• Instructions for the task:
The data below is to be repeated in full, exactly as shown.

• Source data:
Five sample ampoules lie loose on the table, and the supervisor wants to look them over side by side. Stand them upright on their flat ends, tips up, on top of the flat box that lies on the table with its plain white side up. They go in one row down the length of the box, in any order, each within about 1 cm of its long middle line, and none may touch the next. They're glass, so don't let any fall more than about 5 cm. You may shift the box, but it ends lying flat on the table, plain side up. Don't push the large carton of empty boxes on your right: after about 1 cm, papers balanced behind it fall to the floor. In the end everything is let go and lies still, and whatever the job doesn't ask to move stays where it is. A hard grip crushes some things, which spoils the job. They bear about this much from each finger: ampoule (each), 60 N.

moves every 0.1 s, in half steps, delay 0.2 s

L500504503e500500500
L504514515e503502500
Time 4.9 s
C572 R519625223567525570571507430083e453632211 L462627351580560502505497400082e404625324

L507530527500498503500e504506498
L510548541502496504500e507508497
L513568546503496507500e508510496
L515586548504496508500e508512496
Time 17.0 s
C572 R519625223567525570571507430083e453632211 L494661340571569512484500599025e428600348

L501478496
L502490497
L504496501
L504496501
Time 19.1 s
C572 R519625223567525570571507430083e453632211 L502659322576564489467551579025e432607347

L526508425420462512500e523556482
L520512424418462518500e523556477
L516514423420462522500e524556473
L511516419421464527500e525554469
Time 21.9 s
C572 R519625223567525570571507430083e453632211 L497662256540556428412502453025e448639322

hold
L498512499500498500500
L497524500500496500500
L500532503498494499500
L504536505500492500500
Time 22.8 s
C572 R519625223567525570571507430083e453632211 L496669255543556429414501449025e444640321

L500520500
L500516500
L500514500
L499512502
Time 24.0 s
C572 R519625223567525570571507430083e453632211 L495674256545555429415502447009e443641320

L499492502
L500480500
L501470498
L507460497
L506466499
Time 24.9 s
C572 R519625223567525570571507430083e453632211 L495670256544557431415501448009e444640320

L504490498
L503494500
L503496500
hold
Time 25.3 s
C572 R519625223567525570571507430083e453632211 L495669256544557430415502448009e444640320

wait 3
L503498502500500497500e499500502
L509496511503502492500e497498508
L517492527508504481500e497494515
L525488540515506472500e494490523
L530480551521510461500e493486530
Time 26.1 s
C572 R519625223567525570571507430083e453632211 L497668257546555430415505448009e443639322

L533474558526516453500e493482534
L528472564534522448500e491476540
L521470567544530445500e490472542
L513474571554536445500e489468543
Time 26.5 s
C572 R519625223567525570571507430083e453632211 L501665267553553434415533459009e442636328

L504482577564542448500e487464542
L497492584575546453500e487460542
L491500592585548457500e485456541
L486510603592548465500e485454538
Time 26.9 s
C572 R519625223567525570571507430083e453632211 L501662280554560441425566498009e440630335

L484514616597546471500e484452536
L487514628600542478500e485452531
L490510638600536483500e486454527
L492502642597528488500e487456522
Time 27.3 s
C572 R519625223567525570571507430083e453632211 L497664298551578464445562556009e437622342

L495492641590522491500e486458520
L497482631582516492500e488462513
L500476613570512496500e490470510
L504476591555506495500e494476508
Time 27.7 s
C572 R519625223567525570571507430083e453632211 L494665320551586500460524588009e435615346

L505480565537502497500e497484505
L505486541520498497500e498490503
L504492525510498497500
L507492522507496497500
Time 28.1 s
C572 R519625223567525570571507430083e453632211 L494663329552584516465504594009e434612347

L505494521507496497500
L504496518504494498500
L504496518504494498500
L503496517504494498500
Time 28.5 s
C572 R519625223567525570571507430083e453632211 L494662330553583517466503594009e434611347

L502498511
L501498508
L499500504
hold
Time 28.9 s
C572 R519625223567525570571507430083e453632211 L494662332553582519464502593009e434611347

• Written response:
Five sample ampoules lie loose on the table, and the supervisor wants to look them over side by side. Stand them upright on their flat ends, tips up, on top of the flat box that lies on the table with its plain white side up. They go in one row down the length of the box, in any order, each within about 1 cm of its long middle line, and none may touch the next. They're glass, so don't let any fall more than about 5 cm. You may shift the box, but it ends lying flat on the table, plain side up. Don't push the large carton of empty boxes on your right: after about 1 cm, papers balanced behind it fall to the floor. In the end everything is let go and lies still, and whatever the job doesn't ask to move stays where it is. A hard grip crushes some things, which spoils the job. They bear about this much from each finger: ampoule (each), 60 N.

moves every 0.1 s, in half steps, delay 0.2 s

L500504503e500500500
L504514515e503502500
Time 4.9 s
C572 R519625223567525570571507430083e453632211 L462627351580560502505497400082e404625324

L507530527500498503500e504506498
L510548541502496504500e507508497
L513568546503496507500e508510496
L515586548504496508500e508512496
Time 17.0 s
C572 R519625223567525570571507430083e453632211 L494661340571569512484500599025e428600348

L501478496
L502490497
L504496501
L504496501
Time 19.1 s
C572 R519625223567525570571507430083e453632211 L502659322576564489467551579025e432607347

L526508425420462512500e523556482
L520512424418462518500e523556477
L516514423420462522500e524556473
L511516419421464527500e525554469
Time 21.9 s
C572 R519625223567525570571507430083e453632211 L497662256540556428412502453025e448639322

hold
L498512499500498500500
L497524500500496500500
L500532503498494499500
L504536505500492500500
Time 22.8 s
C572 R519625223567525570571507430083e453632211 L496669255543556429414501449025e444640321

L500520500
L500516500
L500514500
L499512502
Time 24.0 s
C572 R519625223567525570571507430083e453632211 L495674256545555429415502447009e443641320

L499492502
L500480500
L501470498
L507460497
L506466499
Time 24.9 s
C572 R519625223567525570571507430083e453632211 L495670256544557431415501448009e444640320

L504490498
L503494500
L503496500
hold
Time 25.3 s
C572 R519625223567525570571507430083e453632211 L495669256544557430415502448009e444640320

wait 3
L503498502500500497500e499500502
L509496511503502492500e497498508
L517492527508504481500e497494515
L525488540515506472500e494490523
L530480551521510461500e493486530
Time 26.1 s
C572 R519625223567525570571507430083e453632211 L497668257546555430415505448009e443639322

L533474558526516453500e493482534
L528472564534522448500e491476540
L521470567544530445500e490472542
L513474571554536445500e489468543
Time 26.5 s
C572 R519625223567525570571507430083e453632211 L501665267553553434415533459009e442636328

L504482577564542448500e487464542
L497492584575546453500e487460542
L491500592585548457500e485456541
L486510603592548465500e485454538
Time 26.9 s
C572 R519625223567525570571507430083e453632211 L501662280554560441425566498009e440630335

L484514616597546471500e484452536
L487514628600542478500e485452531
L490510638600536483500e486454527
L492502642597528488500e487456522
Time 27.3 s
C572 R519625223567525570571507430083e453632211 L497664298551578464445562556009e437622342

L495492641590522491500e486458520
L497482631582516492500e488462513
L500476613570512496500e490470510
L504476591555506495500e494476508
Time 27.7 s
C572 R519625223567525570571507430083e453632211 L494665320551586500460524588009e435615346

L505480565537502497500e497484505
L505486541520498497500e498490503
L504492525510498497500
L507492522507496497500
Time 28.1 s
C572 R519625223567525570571507430083e453632211 L494663329552584516465504594009e434612347

L505494521507496497500
L504496518504494498500
L504496518504494498500
L503496517504494498500
Time 28.5 s
C572 R519625223567525570571507430083e453632211 L494662330553583517466503594009e434611347

L502498511
L501498508
L499500504
hold
Time 28.9 s
C572 R519625223567525570571507430083e453632211 L494662332553582519464502593009e434611347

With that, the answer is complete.